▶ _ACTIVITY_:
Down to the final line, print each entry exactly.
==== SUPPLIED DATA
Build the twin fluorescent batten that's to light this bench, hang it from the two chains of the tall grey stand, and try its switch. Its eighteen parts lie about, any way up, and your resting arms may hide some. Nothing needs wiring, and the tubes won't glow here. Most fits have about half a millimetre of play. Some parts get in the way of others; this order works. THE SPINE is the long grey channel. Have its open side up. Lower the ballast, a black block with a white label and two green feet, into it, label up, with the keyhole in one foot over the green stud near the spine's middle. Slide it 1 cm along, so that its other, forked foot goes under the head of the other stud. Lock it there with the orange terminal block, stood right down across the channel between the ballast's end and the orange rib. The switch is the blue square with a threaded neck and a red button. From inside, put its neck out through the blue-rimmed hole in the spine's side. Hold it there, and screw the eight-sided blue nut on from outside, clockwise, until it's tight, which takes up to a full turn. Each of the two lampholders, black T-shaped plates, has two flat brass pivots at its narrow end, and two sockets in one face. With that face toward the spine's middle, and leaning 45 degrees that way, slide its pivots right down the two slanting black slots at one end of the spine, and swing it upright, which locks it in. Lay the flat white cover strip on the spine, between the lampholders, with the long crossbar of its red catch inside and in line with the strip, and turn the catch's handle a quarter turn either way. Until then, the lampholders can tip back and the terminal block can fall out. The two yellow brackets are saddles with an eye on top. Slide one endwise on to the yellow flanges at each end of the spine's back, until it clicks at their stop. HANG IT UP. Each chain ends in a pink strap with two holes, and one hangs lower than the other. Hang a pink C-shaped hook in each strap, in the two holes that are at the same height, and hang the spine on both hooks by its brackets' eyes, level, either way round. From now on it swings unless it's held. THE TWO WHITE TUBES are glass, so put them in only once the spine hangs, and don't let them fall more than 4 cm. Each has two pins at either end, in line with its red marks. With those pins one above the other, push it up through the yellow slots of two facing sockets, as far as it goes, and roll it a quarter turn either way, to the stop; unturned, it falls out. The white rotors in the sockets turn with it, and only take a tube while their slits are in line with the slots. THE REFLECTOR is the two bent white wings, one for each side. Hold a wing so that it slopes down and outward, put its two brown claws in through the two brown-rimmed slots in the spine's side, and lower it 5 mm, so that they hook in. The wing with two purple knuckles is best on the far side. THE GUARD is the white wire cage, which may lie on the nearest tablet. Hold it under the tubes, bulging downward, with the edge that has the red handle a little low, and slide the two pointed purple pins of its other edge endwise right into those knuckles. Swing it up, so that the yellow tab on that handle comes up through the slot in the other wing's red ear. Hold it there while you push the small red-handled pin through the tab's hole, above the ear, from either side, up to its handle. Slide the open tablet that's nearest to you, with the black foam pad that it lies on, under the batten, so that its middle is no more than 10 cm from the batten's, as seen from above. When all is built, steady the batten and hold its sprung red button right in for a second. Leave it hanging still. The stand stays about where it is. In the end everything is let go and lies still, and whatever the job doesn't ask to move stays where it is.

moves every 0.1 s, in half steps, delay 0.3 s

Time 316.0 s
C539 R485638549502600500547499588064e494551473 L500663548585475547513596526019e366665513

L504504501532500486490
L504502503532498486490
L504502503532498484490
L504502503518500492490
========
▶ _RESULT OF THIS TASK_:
Build the twin fluorescent batten that's to light this bench, hang it from the two chains of the tall grey stand, and try its switch. Its eighteen parts lie about, any way up, and your resting arms may hide some. Nothing needs wiring, and the tubes won't glow here. Most fits have about half a millimetre of play. Some parts get in the way of others; this order works. THE SPINE is the long grey channel. Have its open side up. Lower the ballast, a black block with a white label and two green feet, into it, label up, with the keyhole in one foot over the green stud near the spine's middle. Slide it 1 cm along, so that its other, forked foot goes under the head of the other stud. Lock it there with the orange terminal block, stood right down across the channel between the ballast's end and the orange rib. The switch is the blue square with a threaded neck and a red button. From inside, put its neck out through the blue-rimmed hole in the spine's side. Hold it there, and screw the eight-sided blue nut on from outside, clockwise, until it's tight, which takes up to a full turn. Each of the two lampholders, black T-shaped plates, has two flat brass pivots at its narrow end, and two sockets in one face. With that face toward the spine's middle, and leaning 45 degrees that way, slide its pivots right down the two slanting black slots at one end of the spine, and swing it upright, which locks it in. Lay the flat white cover strip on the spine, between the lampholders, with the long crossbar of its red catch inside and in line with the strip, and turn the catch's handle a quarter turn either way. Until then, the lampholders can tip back and the terminal block can fall out. The two yellow brackets are saddles with an eye on top. Slide one endwise on to the yellow flanges at each end of the spine's back, until it clicks at their stop. HANG IT UP. Each chain ends in a pink strap with two holes, and one hangs lower than the other. Hang a pink C-shaped hook in each strap, in the two holes that are at the same height, and hang the spine on both hooks by its brackets' eyes, level, either way round. From now on it swings unless it's held. THE TWO WHITE TUBES are glass, so put them in only once the spine hangs, and don't let them fall more than 4 cm. Each has two pins at either end, in line with its red marks. With those pins one above the other, push it up through the yellow slots of two facing sockets, as far as it goes, and roll it a quarter turn either way, to the stop; unturned, it falls out. The white rotors in the sockets turn with it, and only take a tube while their slits are in line with the slots. THE REFLECTOR is the two bent white wings, one for each side. Hold a wing so that it slopes down and outward, put its two brown claws in through the two brown-rimmed slots in the spine's side, and lower it 5 mm, so that they hook in. The wing with two purple knuckles is best on the far side. THE GUARD is the white wire cage, which may lie on the nearest tablet. Hold it under the tubes, bulging downward, with the edge that has the red handle a little low, and slide the two pointed purple pins of its other edge endwise right into those knuckles. Swing it up, so that the yellow tab on that handle comes up through the slot in the other wing's red ear. Hold it there while you push the small red-handled pin through the tab's hole, above the ear, from either side, up to its handle. Slide the open tablet that's nearest to you, with the black foam pad that it lies on, under the batten, so that its middle is no more than 10 cm from the batten's, as seen from above. When all is built, steady the batten and hold its sprung red button right in for a second. Leave it hanging still. The stand stays about where it is. In the end everything is let go and lies still, and whatever the job doesn't ask to move stays where it is.

moves every 0.1 s, in half steps, delay 0.3 s

Time 316.0 s
C539 R485638549502600500547499588064e494551473 L500663548585475547513596526019e366665513

L504504501532500486490
L504502503532498486490
L504502503532498484490
L504502503518500492490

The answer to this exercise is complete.